Ok, to start, an integer modulo x is the remainder when the integer is divided by x.
So, for example, 17 modulo 5 is 17/5's remainder, or 2.
I will now explain how to prove the statement.
An integer ending in 0 or 5 modulo 5 is 0
Ending in 1 or 6 modulo 5 is 1
Ending in 2 or 7 modulo 5 is 2
Ending in 3 or 8 modulo 5 is 3
Ending in 4 or 9 modulo 5 is 4
Now, I now must prove that no integer, when squared, ends in 2, 3, 7, or 8.
An integer ending in 0 sqaured ends in 0x0, or 0. Thus, it is 0 modulo 5.

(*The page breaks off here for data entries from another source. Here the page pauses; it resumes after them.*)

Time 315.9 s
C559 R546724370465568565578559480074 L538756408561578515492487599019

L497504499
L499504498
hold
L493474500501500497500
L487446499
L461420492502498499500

Ending in 1: 1x1 = 1, so 1 modulo 5.
Ending in 2: 2x2 = 4, so 4 modulo 5.
Ending in 3: 3x3 = 9, so 4 modulo 5.
Ending in 4: 4x4 = 16, so it ends in 6 and is 1 modulo 5.
Ending in 5: 5x5 = 25, so it ends in 5 and is 0 modulo 5.
Ending in 6: 6x6 = 36, so it ends in 6 and is 1 modulo 5.
Ending in 7: 7x7 = 49, so it ends in 9 and is 4 modulo 5.
Ending in 8: 8x8 = 64, so it ends in 4 and is 4 modulo 5.
Ending in 9: 9x9 = 81, so it ends in 1 and is 1 modulo 5.
And the square of ANY integer's last digit is the last digit of the square of the integer.
Notice that none of the digits squared ends in 2, 3, 7, or 8. Thus:
The square of any integer modulo 5 CANNOT be 2 or 3.
I found that when I was bored one day.
Congratulations! You have just been blessed by the wisdom of Steve.